Glaucoma is a very misunderstood disease. Often, people don’t realize the severity or who is affected. It is estimated that over 4 million Americans have glaucoma but only half of those know they have it. Glaucoma can cause blindness, if it is left untreated, and unfortunately approximately 10% of people with glaucoma who receive proper treatment still experience loss of vision. Glaucoma is a group of eye diseases that gradually steal sight without warning. In the early stages of the disease, there may be no symptoms. Experts estimate that half of the people affected by glaucoma may not know they have it.

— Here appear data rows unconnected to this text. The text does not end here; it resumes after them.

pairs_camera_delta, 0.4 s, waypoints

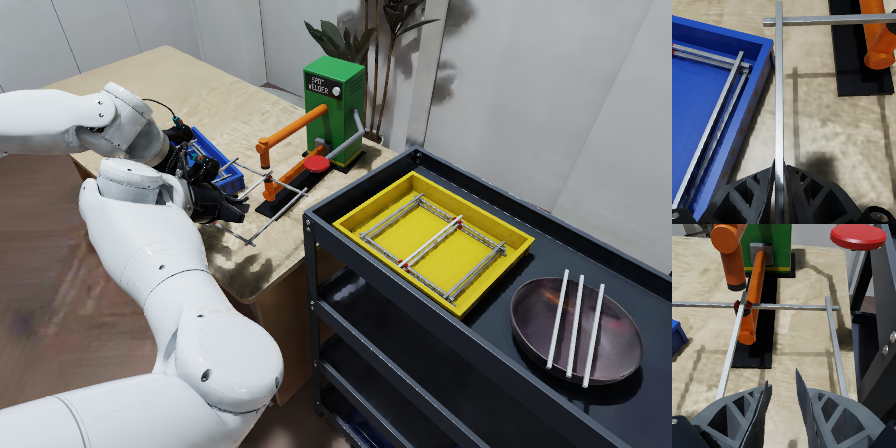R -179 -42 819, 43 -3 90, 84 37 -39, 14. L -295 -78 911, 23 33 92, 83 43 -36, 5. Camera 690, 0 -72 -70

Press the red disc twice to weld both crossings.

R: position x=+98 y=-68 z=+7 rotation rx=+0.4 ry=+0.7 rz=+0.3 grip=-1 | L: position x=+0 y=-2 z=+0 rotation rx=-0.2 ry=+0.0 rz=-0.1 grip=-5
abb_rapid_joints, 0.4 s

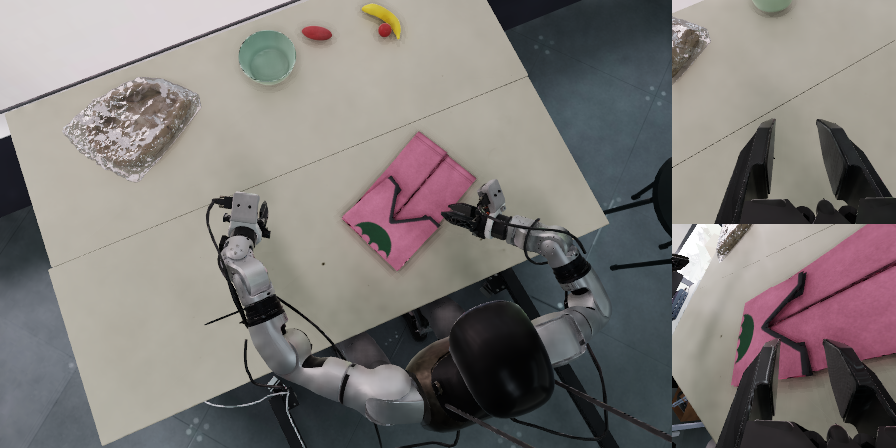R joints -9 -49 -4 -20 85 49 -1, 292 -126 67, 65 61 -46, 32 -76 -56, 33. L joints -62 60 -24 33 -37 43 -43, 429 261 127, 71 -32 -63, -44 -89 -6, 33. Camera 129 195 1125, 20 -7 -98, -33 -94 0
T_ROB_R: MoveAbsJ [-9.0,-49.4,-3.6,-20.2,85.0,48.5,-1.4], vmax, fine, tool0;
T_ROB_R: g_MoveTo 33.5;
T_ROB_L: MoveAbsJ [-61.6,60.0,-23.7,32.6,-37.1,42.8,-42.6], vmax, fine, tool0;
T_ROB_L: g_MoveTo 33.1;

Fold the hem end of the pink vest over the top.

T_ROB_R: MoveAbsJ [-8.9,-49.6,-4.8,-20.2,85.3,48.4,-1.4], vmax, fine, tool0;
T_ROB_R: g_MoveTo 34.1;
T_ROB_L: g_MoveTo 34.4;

Vision loss is caused by damage to the optic nerve. This nerve acts like an electric cable with over a million wires. It is responsible for carrying images from the eye to the brain. In most types of glaucoma, the eye’s drainage system becomes clogged so the intraocular fluid cannot drain. As the fluid builds up, it causes pressure to build within the eye. High pressure damages the sensitive optic nerve and results in vision loss.
The most common types of glaucoma — primary open-angle glaucoma and acute angle-closure glaucoma — have completely different symptoms.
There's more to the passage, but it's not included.